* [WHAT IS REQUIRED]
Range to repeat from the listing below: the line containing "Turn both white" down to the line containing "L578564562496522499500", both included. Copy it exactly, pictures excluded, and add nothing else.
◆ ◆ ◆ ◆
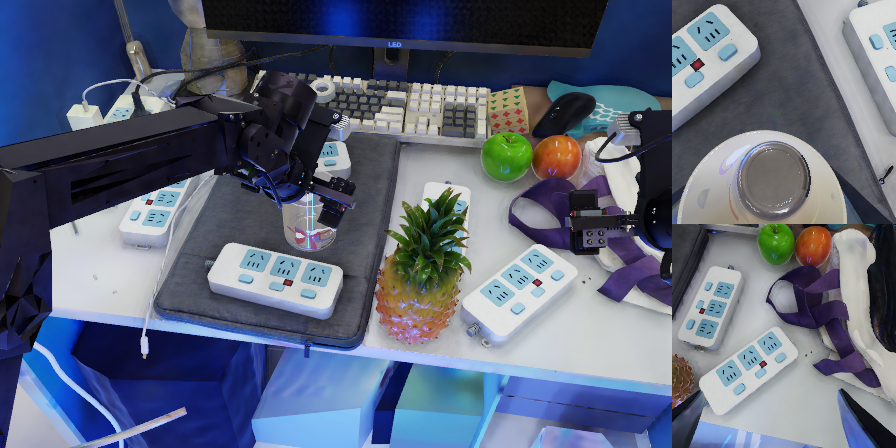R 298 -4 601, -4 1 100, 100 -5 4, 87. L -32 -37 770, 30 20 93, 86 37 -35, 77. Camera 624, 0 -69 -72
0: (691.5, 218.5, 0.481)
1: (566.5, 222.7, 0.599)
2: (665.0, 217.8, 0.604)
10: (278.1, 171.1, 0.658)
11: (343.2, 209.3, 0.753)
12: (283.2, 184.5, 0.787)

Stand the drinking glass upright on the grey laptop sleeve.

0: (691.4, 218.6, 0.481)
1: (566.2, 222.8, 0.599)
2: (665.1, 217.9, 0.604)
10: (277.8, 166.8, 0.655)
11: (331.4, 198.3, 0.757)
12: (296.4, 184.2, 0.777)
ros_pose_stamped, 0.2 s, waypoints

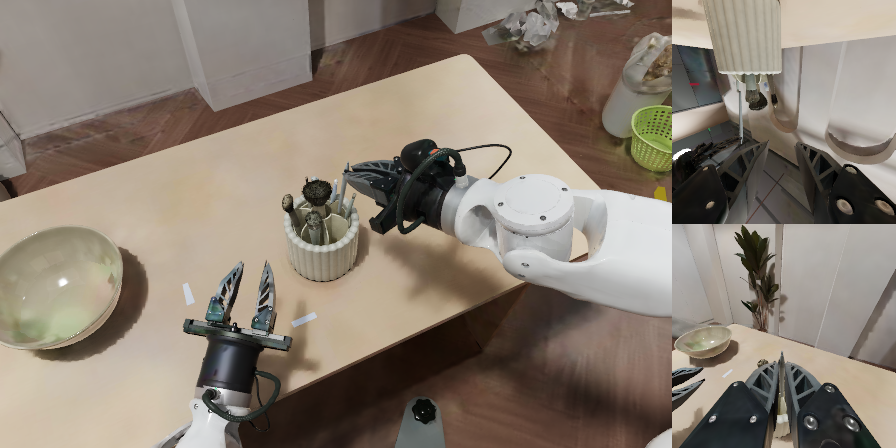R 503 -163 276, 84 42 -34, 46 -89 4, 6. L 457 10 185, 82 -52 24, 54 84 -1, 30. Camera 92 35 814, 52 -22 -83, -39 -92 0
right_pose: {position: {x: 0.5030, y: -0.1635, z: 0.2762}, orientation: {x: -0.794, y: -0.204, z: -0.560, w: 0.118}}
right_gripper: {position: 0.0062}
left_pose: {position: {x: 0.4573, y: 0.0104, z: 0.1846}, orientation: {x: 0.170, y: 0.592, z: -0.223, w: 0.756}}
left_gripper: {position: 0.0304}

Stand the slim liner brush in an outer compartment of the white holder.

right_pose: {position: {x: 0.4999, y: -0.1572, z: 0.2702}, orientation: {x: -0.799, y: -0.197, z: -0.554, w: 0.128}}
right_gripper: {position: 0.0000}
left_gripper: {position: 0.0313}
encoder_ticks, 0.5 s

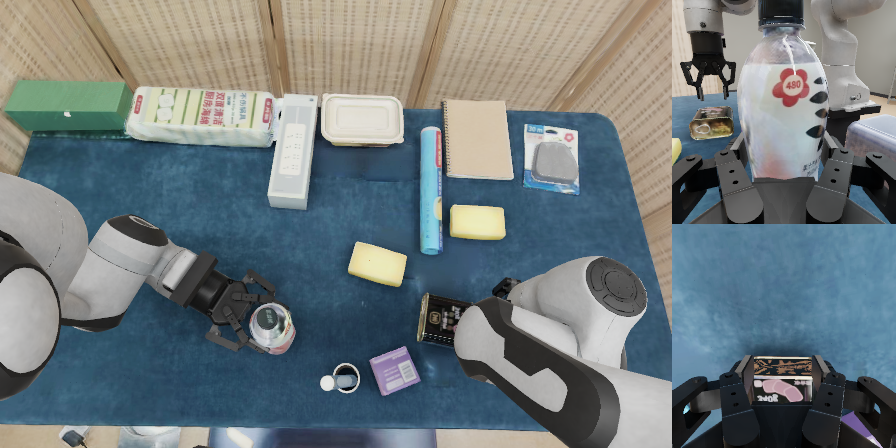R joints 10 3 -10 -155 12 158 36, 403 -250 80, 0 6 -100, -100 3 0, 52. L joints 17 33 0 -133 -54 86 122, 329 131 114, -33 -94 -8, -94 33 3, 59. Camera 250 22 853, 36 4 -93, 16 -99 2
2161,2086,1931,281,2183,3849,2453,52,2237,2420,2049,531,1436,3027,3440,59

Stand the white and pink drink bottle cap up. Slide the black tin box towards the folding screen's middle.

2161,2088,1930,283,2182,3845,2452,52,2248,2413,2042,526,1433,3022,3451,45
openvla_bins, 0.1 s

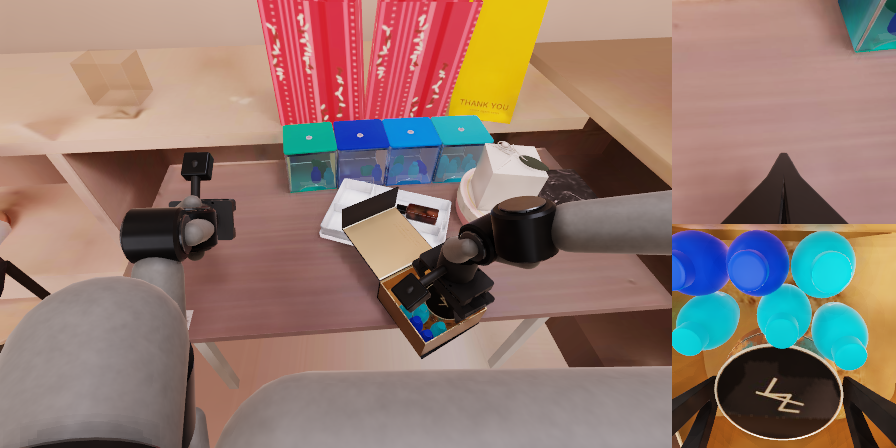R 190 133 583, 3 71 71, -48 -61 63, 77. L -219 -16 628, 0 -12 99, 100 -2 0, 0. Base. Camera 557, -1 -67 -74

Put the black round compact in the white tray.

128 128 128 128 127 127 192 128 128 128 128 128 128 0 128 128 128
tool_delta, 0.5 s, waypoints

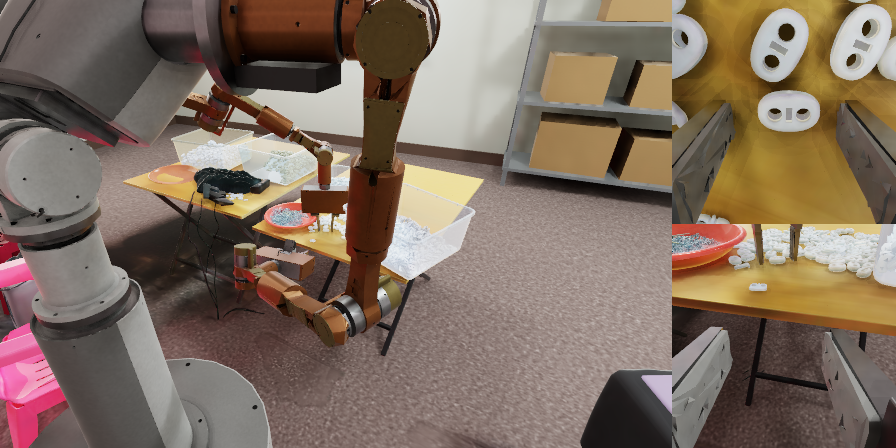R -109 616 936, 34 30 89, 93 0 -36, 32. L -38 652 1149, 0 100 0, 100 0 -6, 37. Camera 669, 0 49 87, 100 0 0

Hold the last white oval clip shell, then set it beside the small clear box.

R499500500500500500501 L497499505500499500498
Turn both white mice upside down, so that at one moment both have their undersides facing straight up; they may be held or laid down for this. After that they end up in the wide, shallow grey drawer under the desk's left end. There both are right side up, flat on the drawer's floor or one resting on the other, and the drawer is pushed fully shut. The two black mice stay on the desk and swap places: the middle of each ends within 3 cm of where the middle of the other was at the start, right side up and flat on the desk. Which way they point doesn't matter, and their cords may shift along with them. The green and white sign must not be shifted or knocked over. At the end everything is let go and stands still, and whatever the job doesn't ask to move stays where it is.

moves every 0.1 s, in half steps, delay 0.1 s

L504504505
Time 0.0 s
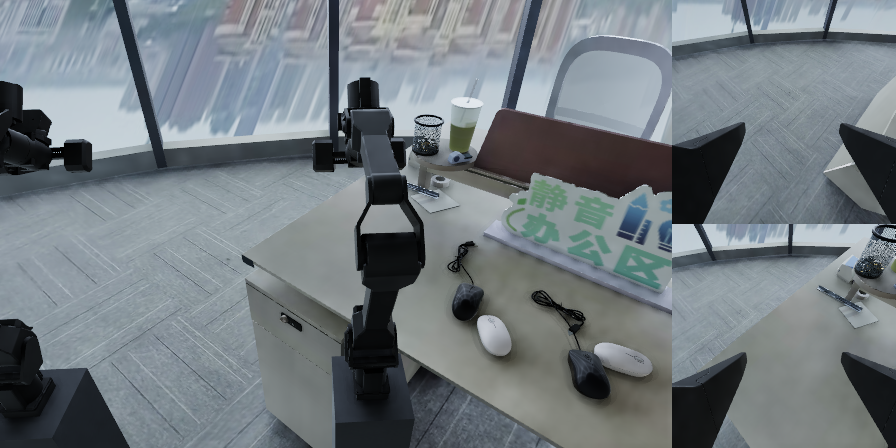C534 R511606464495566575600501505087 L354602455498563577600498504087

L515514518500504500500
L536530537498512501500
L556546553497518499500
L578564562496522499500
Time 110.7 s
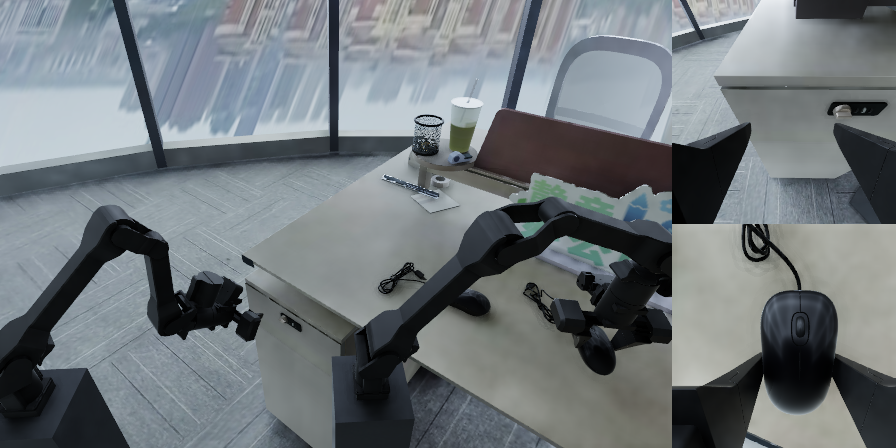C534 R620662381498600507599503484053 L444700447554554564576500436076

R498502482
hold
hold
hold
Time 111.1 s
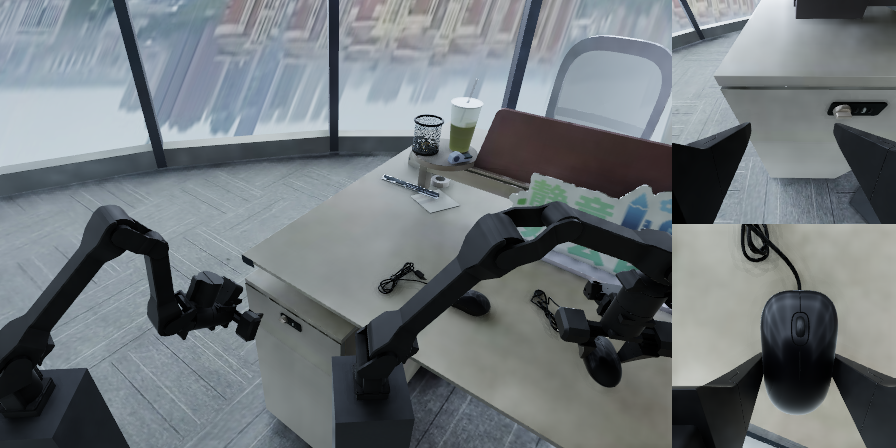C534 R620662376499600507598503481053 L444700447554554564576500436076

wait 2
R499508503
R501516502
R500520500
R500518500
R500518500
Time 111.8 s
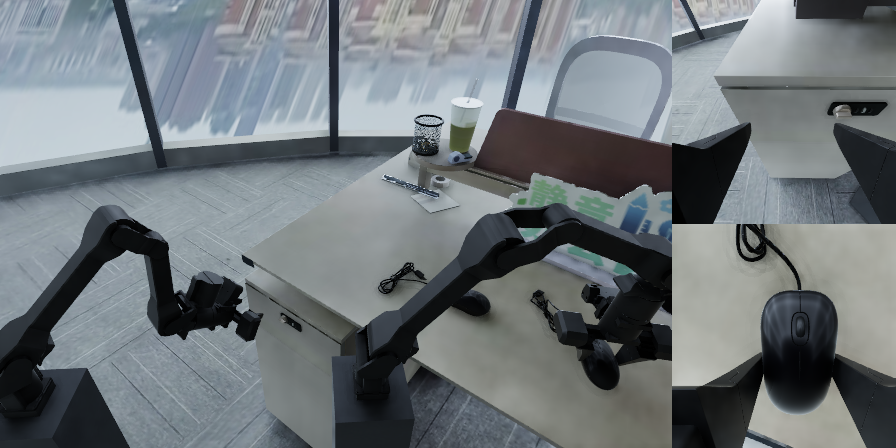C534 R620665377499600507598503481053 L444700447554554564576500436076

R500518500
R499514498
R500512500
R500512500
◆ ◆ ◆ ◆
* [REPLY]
Turn both white mice upside down, so that at one moment both have their undersides facing straight up; they may be held or laid down for this. After that they end up in the wide, shallow grey drawer under the desk's left end. There both are right side up, flat on the drawer's floor or one resting on the other, and the drawer is pushed fully shut. The two black mice stay on the desk and swap places: the middle of each ends within 3 cm of where the middle of the other was at the start, right side up and flat on the desk. Which way they point doesn't matter, and their cords may shift along with them. The green and white sign must not be shifted or knocked over. At the end everything is let go and stands still, and whatever the job doesn't ask to move stays where it is.

moves every 0.1 s, in half steps, delay 0.1 s

L504504505
Time 0.0 s
C534 R511606464495566575600501505087 L354602455498563577600498504087

L515514518500504500500
L536530537498512501500
L556546553497518499500
L578564562496522499500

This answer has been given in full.